Мосье удалился из гостиницы в ещё более мрачном настроении, чем пришёл. Вероятно, его состояние можно объяснить первыми словами, произнесёнными его высочеством, когда они с д'Антрагом вышли на яркое солнце зашагали в направлении шале.
— Похоже, она питала к этому проходимцу очень глубокую привязанность.
Элегантный как всегда д'Антраг едва подавил улыбку.
— Если всё как следует взвесить, то, возможно, и неплохо, что господин Моро убрался с дороги.
— А? Что? — Регент испуганно застыл на месте. Что это было? Слова графа или эхо его собственных мыслей?
Отношение господина д'Антрага к событию в Париже полностью совпадало с мнением, высказанным господином де Плугастелем.
— Если бы этот тип выжил, всё могло бы окончиться злосчастным мезальянсом.

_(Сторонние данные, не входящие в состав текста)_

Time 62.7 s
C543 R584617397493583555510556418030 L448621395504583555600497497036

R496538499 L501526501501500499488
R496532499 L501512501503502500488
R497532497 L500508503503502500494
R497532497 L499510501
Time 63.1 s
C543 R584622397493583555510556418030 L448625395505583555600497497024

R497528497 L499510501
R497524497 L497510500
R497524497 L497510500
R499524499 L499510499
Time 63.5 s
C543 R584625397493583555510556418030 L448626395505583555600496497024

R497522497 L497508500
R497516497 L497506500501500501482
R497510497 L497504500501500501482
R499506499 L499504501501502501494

— А! — Регент перевёл дух и двинулся дальше. — Я придерживаюсь того же мнения. Но мне хотелось бы, чтобы её горе не было столь острым.
— Мадемуазель де Керкадью молода. В таком возрасте горе быстро забывается.
— Мы обязаны приложить все силы, чтобы утешить бедное дитя, д'Антраг.
— Что ж, вы правы, монсеньор. В каком-то смысле можно сказать, что это наш долг.
— Долг, д'Антраг. Долг. Именно так. В конце концов Моро погиб у меня на службе. Да, да, долг, и никак иначе.